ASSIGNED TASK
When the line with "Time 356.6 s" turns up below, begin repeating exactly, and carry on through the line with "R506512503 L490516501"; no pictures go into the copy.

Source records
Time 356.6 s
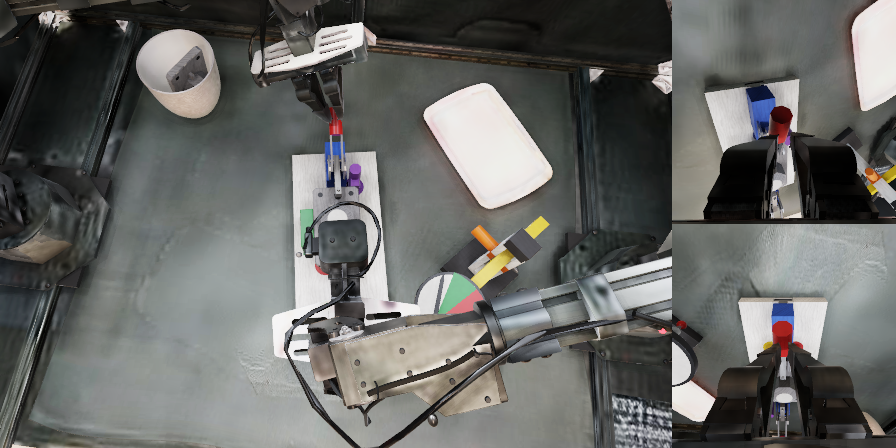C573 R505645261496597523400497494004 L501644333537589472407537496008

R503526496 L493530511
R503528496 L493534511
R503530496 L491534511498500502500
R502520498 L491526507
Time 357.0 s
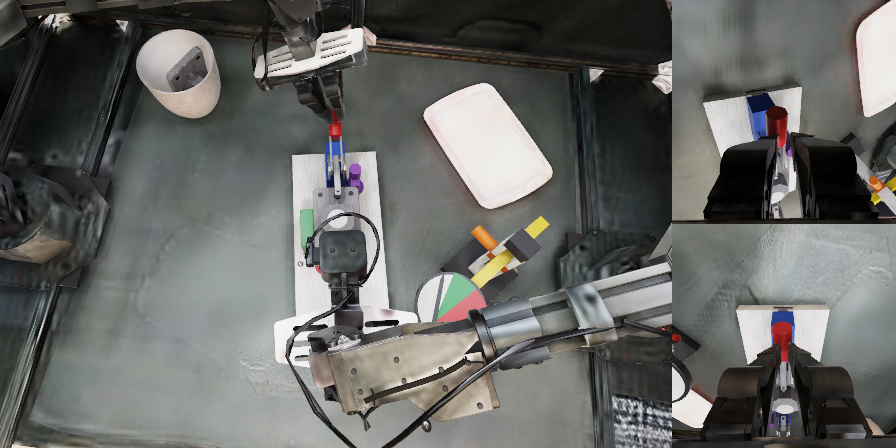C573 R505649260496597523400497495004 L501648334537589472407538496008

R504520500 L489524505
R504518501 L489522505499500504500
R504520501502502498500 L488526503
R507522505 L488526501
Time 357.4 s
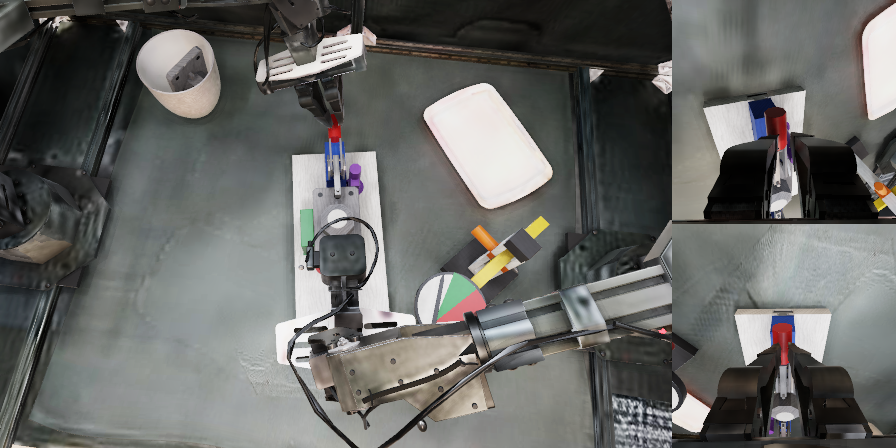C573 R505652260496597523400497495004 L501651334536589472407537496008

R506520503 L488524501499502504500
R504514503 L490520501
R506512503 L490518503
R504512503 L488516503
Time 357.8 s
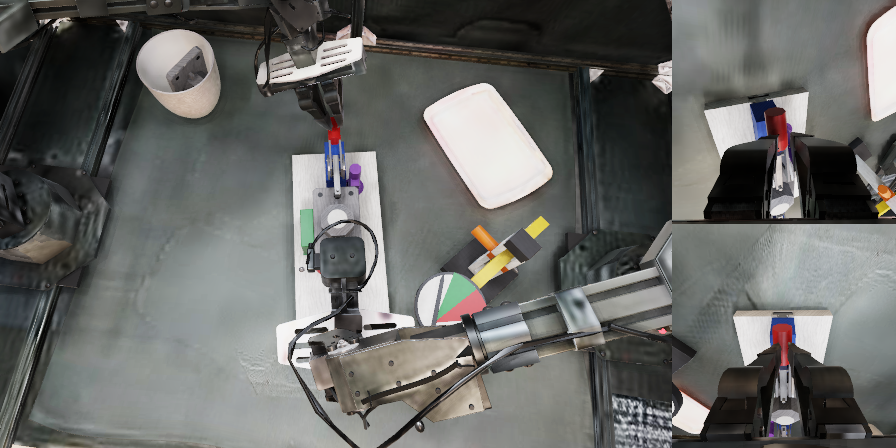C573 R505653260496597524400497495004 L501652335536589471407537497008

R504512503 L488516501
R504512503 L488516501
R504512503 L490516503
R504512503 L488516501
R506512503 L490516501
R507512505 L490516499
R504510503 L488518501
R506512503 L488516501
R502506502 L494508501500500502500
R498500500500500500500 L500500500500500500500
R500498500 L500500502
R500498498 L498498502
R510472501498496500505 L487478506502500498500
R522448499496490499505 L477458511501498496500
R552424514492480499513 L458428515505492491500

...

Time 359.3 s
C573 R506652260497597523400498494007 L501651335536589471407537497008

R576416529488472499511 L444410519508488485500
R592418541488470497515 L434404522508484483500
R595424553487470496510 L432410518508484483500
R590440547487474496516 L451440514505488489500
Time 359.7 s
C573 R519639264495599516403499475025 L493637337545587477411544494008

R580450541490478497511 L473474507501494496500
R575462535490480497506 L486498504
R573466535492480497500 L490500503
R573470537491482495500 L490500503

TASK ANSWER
Time 356.6 s
C573 R505645261496597523400497494004 L501644333537589472407537496008

R503526496 L493530511
R503528496 L493534511
R503530496 L491534511498500502500
R502520498 L491526507
Time 357.0 s
C573 R505649260496597523400497495004 L501648334537589472407538496008

R504520500 L489524505
R504518501 L489522505499500504500
R504520501502502498500 L488526503
R507522505 L488526501
Time 357.4 s
C573 R505652260496597523400497495004 L501651334536589472407537496008

R506520503 L488524501499502504500
R504514503 L490520501
R506512503 L490518503
R504512503 L488516503
Time 357.8 s
C573 R505653260496597524400497495004 L501652335536589471407537497008

R504512503 L488516501
R504512503 L488516501
R504512503 L490516503
R504512503 L488516501
R506512503 L490516501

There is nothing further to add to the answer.